Extrait Eduardo HALFON
Eduardo HALFON
Saturne
traduit de l’espagnol (Guatemala) par Françoise GARNIER
ISBN 978 2 911686 72 6
2011
15 €
Vos lettres, père, me parvenaient deux fois par an. J’étais loin, à l’université, mais vous, vous, étiez plus loin de moi encore. Au début, naïvement, j’ouvrais l’enveloppe avec une émotion retenue. Et, toujours, immanquablement, j’y trouvais une page pliée en trois. Une simple page à l’en-tête de votre entreprise. Mal pliée, à la va vite, j’imagine. Je guettais vos mots, père, j’en avais besoin et je la dépliais cette page, avec impatience. Et telle une feuille morte se balançant dans la brise, lentement, le chèque tombait à terre. Je l’y laissais, n’y attachant pas plus d’importance qu’à mes pieds, car ce qui m’intéressait avant tout, ce n’était pas votre argent, père, mais vos mots. Naïvement, je guettais vos mots. Et au milieu de cette feuille, écrit à l’encre noire, je trouvais toujours la même chose : votre nom. Rien d’autre. Juste votre nom, signé à la hâte. Un mot. Juste un mot. Le père est un nom.
C’est sans doute pour cela que j’écris, ou plus exactement, c’est peut-être pour cela que j’ai besoin d’écrire.
À l’enterrement de Klaus Mann, le seul qui soit venu c’est son jeune frère, Michael, il portait dans sa main droite un mystérieux étui. C’était l’été 1949. Son père avait reçu le Prix Nobel de Littérature vingt ans auparavant.
Comme il l’avait écrit dans son essai Selbstmörder, où il évoquait « non sans une amère jalousie » les suicides de personnes qu’il avait connues, Klaus lui-même décida, pour la seconde fois, de mettre fin à ses jours. Lors de sa première tentative, dix mois plus tôt, il s’était coupé les veines des deux poignets, avait avalé des cachets et respiré des gaz toxiques. Mais ce fut un échec. Le motif présumé : les infidélités de son amant, un jeune marin. Lors de la seconde tentative, pendant ses vacances à Cannes, il ingéra avec plus de succès une dose mortelle de somnifères.
(traduit de l’espagnol par Françoise GARNIER)
Sus cartas, padre, me llegaban un par de veces cada año. Yo estaba lejos en la universidad ; pero usted estaba aún más lejos de mí. Al inicio, ingenuo, yo abría el sobre con una emoción contenida. Y, siempre, sin falta, hallaba un papel doblado en tres. Un solo papel con el membrete de su empresa. Mal doblado, por prisa, supongo. Buscando sus palabras, padre, necesitándolas, lo desdoblaba con ansia. Y como una hoja seca hamaqueándose en la brisa, lento, el cheque caía hacia el suelo. Lo dejaba allí, casi olvidado a la par de mis pies, pues lo que realmente me interesaba no era su dinero, padre, sino sus palabras. Ingenuo, buscaba sus palabras. Y en medio del papel, escrito en tinta negra, encontraba yo siempre lo mismo : su nombre. Nada más. Sólo su nombre, firmado con prisa. Una palabra. Sólo una palabra. El padre es un nombre.
Quizás por eso escribo, o mejor dicho, quizás por eso necesito escribir.

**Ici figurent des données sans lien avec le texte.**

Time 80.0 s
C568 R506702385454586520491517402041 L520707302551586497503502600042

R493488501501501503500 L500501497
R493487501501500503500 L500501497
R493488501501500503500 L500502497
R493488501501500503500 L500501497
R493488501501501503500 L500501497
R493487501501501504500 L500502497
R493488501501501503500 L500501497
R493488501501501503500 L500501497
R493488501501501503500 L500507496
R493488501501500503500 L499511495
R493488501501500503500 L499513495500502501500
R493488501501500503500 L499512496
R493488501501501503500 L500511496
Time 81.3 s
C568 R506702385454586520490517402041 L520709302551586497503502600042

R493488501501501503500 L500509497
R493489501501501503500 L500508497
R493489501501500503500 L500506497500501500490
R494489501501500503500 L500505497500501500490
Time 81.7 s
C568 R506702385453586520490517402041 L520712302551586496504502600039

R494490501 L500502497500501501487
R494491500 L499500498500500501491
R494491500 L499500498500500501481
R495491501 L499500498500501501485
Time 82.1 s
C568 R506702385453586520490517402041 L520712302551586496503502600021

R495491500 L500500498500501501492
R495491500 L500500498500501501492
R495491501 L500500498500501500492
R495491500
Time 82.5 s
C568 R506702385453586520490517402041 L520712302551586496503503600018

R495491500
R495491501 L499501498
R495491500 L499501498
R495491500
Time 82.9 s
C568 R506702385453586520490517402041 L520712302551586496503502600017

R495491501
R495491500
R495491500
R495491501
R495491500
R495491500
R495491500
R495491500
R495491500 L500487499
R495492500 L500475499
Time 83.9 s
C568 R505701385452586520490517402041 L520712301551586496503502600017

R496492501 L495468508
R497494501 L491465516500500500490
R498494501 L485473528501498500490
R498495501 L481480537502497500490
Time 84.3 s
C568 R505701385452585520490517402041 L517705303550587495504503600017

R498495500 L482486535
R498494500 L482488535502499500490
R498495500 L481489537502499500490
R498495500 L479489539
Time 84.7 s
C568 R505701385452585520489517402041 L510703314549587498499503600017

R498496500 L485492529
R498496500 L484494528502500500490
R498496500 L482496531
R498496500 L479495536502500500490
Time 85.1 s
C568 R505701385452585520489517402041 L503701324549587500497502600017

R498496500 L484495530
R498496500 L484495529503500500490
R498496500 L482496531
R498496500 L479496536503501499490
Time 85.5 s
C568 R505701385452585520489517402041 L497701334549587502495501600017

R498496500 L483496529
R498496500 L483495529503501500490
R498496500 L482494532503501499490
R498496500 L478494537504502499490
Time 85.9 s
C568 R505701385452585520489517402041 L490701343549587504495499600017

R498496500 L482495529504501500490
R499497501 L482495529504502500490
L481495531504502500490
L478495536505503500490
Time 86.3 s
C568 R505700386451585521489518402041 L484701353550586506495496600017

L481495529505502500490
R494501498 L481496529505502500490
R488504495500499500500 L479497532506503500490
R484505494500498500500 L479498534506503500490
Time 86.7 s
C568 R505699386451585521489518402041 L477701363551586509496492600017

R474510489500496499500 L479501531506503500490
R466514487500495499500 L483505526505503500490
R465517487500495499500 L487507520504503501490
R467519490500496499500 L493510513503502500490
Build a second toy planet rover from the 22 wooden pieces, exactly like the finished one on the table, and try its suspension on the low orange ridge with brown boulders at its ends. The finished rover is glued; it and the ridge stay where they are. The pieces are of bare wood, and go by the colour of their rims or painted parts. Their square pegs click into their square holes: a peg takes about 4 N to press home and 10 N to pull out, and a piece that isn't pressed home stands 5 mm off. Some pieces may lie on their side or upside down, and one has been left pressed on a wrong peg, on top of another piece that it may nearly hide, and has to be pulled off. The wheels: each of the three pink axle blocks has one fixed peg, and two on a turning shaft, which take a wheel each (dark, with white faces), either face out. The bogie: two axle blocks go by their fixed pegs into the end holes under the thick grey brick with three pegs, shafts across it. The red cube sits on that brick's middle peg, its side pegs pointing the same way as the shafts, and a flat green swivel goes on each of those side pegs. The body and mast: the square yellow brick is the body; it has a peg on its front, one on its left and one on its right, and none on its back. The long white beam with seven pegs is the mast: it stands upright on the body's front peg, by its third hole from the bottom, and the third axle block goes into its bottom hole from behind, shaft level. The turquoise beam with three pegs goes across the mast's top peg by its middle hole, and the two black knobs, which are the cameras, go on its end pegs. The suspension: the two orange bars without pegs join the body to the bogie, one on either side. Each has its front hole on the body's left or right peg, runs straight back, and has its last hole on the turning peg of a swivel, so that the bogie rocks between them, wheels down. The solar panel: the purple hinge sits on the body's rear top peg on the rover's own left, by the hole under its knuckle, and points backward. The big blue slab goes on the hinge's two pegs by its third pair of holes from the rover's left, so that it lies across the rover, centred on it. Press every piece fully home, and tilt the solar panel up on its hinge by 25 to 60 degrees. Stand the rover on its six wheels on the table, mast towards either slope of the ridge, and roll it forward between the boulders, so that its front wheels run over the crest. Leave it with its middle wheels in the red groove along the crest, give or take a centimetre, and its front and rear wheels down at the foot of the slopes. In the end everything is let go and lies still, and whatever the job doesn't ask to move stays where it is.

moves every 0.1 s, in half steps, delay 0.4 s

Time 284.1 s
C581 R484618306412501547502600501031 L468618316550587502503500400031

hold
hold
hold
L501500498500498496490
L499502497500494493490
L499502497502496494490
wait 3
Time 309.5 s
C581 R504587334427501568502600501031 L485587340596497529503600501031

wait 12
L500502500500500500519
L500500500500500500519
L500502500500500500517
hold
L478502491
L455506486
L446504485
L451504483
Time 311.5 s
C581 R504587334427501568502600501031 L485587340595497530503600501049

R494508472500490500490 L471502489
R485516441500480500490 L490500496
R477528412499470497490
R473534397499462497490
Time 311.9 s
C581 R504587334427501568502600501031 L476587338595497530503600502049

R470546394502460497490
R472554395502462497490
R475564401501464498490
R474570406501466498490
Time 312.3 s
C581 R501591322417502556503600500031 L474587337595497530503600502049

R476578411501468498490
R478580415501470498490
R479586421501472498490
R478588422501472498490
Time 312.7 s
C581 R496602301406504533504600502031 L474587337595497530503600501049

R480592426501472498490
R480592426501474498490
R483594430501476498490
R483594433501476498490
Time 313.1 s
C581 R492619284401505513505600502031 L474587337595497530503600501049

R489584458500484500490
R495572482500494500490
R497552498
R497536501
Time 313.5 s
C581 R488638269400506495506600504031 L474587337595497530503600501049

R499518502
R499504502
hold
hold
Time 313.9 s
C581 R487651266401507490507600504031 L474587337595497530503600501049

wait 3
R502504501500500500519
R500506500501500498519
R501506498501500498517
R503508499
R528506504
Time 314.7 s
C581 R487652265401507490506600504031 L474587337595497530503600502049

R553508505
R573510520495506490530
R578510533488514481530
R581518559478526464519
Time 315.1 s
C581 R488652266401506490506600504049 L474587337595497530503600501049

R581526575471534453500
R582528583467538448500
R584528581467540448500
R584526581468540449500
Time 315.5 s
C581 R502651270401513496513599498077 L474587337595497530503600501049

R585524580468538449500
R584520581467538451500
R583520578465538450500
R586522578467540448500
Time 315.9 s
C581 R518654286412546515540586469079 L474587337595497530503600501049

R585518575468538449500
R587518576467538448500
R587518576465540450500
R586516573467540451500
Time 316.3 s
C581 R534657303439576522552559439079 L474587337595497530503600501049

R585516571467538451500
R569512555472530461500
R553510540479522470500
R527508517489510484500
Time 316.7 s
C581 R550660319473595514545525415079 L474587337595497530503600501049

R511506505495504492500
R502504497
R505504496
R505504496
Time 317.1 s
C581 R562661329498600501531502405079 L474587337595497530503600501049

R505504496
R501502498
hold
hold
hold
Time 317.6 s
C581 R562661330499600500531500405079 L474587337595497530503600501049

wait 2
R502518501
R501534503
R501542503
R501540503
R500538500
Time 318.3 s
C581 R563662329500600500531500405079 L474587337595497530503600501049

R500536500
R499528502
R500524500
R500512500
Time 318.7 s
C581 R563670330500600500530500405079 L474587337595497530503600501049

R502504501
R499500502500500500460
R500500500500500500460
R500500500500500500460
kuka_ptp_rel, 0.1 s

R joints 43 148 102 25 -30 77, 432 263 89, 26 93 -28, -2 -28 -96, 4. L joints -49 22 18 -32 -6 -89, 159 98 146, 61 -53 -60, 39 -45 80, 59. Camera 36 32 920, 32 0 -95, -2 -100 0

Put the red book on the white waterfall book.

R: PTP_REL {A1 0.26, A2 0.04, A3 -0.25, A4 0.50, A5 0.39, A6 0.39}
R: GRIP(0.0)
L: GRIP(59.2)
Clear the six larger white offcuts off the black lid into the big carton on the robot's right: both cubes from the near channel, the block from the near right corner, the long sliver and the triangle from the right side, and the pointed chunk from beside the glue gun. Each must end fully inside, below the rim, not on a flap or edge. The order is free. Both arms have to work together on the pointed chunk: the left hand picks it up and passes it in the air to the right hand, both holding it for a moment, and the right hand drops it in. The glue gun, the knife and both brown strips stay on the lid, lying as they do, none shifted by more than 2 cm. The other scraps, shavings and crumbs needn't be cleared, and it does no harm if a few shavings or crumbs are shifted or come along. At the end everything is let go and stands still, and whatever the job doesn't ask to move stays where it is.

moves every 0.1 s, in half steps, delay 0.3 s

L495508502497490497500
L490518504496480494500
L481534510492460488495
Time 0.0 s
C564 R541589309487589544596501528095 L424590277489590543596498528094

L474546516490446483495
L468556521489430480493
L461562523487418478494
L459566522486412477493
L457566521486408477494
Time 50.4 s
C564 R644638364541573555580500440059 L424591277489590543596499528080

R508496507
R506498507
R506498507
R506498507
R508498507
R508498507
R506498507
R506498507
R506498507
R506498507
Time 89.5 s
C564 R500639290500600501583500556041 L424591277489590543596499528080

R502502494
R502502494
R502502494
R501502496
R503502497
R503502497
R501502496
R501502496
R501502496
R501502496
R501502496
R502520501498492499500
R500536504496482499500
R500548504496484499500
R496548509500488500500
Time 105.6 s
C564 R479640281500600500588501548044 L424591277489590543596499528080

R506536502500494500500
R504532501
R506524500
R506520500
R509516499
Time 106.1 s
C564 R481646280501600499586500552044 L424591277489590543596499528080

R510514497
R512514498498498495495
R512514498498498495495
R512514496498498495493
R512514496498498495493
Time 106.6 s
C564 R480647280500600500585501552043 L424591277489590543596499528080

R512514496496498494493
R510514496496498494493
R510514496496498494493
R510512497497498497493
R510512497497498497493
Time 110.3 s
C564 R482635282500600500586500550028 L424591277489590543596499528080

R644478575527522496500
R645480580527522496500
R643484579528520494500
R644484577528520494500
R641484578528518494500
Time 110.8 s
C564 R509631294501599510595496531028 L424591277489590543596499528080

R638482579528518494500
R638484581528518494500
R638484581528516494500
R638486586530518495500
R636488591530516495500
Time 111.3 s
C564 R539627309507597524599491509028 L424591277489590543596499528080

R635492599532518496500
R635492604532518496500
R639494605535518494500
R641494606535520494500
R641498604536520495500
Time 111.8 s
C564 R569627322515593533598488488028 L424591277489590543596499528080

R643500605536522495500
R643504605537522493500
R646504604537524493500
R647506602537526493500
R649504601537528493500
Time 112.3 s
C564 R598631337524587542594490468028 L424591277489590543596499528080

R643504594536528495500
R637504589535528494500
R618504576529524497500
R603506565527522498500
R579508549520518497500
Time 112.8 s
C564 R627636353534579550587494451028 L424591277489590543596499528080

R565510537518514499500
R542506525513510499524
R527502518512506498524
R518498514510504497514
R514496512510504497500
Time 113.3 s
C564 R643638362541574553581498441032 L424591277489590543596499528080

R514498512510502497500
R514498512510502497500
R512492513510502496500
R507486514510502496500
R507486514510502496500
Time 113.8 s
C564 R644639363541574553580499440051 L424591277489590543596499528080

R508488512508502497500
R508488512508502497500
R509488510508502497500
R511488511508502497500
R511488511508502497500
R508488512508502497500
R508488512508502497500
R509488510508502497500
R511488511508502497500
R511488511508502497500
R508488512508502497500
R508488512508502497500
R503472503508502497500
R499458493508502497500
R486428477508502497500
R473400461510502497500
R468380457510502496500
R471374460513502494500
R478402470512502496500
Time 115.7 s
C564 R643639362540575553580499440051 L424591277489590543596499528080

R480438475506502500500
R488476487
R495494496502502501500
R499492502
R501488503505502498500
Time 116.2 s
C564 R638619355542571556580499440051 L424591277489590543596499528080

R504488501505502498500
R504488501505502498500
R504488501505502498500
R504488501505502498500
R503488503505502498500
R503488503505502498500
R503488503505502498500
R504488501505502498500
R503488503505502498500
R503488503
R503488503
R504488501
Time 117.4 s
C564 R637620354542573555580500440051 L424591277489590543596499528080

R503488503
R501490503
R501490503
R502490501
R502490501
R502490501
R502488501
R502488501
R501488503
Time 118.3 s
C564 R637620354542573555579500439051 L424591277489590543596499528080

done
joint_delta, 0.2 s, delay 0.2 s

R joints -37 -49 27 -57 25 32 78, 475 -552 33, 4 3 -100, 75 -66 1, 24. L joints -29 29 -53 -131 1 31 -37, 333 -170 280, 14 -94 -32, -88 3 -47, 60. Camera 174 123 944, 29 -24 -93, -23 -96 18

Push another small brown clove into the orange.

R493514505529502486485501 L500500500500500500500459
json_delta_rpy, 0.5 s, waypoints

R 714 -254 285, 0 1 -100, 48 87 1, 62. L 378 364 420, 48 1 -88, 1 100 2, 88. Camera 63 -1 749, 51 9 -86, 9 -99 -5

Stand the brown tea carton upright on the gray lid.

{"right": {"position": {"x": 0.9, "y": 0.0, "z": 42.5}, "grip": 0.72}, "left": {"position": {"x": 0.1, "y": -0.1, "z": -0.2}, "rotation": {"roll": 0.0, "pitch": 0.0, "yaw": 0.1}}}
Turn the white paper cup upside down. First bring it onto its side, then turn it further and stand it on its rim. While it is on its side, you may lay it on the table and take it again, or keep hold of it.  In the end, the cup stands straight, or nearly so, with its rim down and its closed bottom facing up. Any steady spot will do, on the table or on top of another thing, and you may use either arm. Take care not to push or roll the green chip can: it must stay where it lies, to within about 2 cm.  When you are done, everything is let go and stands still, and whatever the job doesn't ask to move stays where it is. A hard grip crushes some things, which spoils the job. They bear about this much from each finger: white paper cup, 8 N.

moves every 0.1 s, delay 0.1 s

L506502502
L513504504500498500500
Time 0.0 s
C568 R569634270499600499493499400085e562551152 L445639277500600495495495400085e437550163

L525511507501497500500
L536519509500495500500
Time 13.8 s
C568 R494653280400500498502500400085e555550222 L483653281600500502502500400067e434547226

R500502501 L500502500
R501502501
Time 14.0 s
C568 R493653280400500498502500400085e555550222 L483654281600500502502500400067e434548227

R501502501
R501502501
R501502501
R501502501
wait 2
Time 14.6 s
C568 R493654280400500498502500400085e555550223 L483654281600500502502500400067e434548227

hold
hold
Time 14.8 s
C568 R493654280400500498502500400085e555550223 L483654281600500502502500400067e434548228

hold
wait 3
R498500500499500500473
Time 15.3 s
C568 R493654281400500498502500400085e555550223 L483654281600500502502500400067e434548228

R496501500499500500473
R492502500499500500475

Al sepelio de Klaus Mann sólo llegó Michael, su hermano menor, cargando en la mano derecha un misterioso estuche. Era el verano de 1949. Su padre había recibido el Premio Nobel de Literatura veinte años atrás.
Como había escrito en su ensayo Selbstmörder, en donde narraba con « envidia tan amarga » los suicidios de varias personas que él había conocido, Klaus mismo decidió, por segunda vez, terminar su vida. Su primer intento había ocurrido diez meses atrás, en California, cortándose las venas de ambas muñecas, tomando pastillas y respirando gases tóxicos. Pero fracasó. Supuesta causa : las infidelidades de su amante, un joven marinero. En su segundo intento, mientras pasaba las vacaciones en Cannes, ingirió exitosamente una dosis letal de somníferos.